Intel Rolls Out Its Lunar Lake-Generation Xe2 Graphics to Arc B-series Cards
Intel launched the Xe2 graphics architecture in August as part of the Core Ultra 200V series – moon lake ——Mobile CPU. Now, the company is integrating that architecture into its new generation of Arc standalone desktop graphics cards, the B-series, with hardware and software updates that could help it gain even more traction than the A-series.
The company positions the $249 B580 and $219 B570 as 1440p cards with more than 8GB of memory, capable of handling ray tracing, and relying on its XeSS 2 upgrade and optimization technology — which adds frame generation (XeSS-FG ), as well as Nvidia’s DLSS 3 Optical Flow Acceleration and AMD’s Fluid Motion Framework family – improving performance and low-latency capabilities.
There’s a lot to like about the first generation Arc cards (I tested A750), but it will take a lot of effort to dislodge Nvidia—even if AMD recently decided to abandon high-end competition. Intel claims cost-effectiveness AMD Radeon RX 7600 and Nvidia GeForce RTX 4060 on average, but it takes more effort to get people out of the habit of buying or recommending.
Intel Arc B Series Specifications
Intel Arc B580 | Intel Arc B570 | |
---|---|---|
memory | 12GBGDDR6 | 10GBGDDR6 |
Memory bandwidth (GBps) | Chapter 456 | 380 |
GPU clock (GHz, base boost) | 2.67 | 2.50 |
memory interface | 192 bits | 160 bits |
Xe Core/Ray Tracing Unit | 20 | 18 |
Render slices | 5 | 5 |
XMX AI Engine/Peak Integer TOPS | 140/233 | 144/203 |
TGP (Watts) | 190 | 160 |
power connector | 8 pins | 8 pins |
connect | 3 DP 2.1, 1 HDMI 2.1 | 3 DP 2.1, 1 HDMI 2.1 |
bus | PCIe 4×8 | PCIe 4×8 |
starting price | $249 | $219 |
Ship date | December 13, 2024 | January 16, 2024 |
There will be B580 limited editions of Intel’s internal reference design, as well as B570 models from third parties, notably Acer (Nitro series) and ASRock (Steel Legend and Challenger series), among others. These cards are designed for low power PSU systems with rated board power requirements below 200 watts.
Like most of their competitors, they install in eight-lane PCI 4 slots and use a single eight-pin power connector, making them ideal for upgrading fairly old systems or systems with low-capacity power supplies such as 500 or 600 watts. choose. I’ll know if it’s worth it once I test this card.
new features
Frame generation relies heavily on machine learning to interpolate between two synthetically generated frames; there are two separate AI frameworks, one that counts pixel-to-pixel changes (consecutive static frames) and one that counts vectors to the change of vector (continuous motion trajectory). It then calculates the correct way to mix the two.
Therefore, to perform FG, the XMX data type introduced by Lunar Lake needs to be upgraded; this means that it will not work with older cards or Core Ultra 100 series integrated GPUs. However, they do use the same upgrade algorithm.
Along with XeSS-FG, the cards also feature Xe Low Latency, a click-to-display workflow that synchronizes input devices when the GPU needs input to render to the screen, rather than a more rushed waiting workflow that can introduce lag. .

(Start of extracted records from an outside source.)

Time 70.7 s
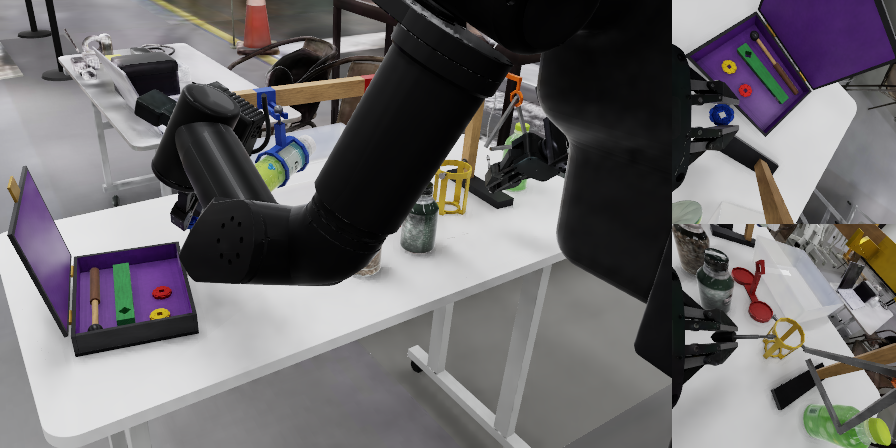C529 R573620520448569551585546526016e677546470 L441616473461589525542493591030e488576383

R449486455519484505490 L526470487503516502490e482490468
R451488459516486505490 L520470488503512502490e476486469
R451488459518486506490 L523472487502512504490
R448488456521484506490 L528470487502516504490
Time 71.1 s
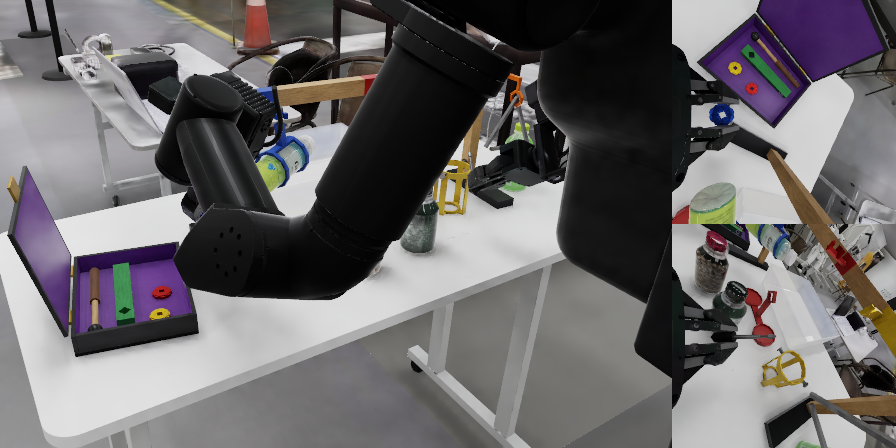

There’s also a new driver-based low-latency mode. The updated Intel Graphics Control Panel adds several features that Arc users have requested: more granular overclocking built into the app, with a better interface, scaling method and mode controls on a per-monitor basis, and FPS in performance metrics .
Intel has also updated Artificial Intelligence Playground Software for Arc GPU that brings together various models (stable diffusion for image generation and others for chat, upscaling, stylization, etc.) into version 2.0.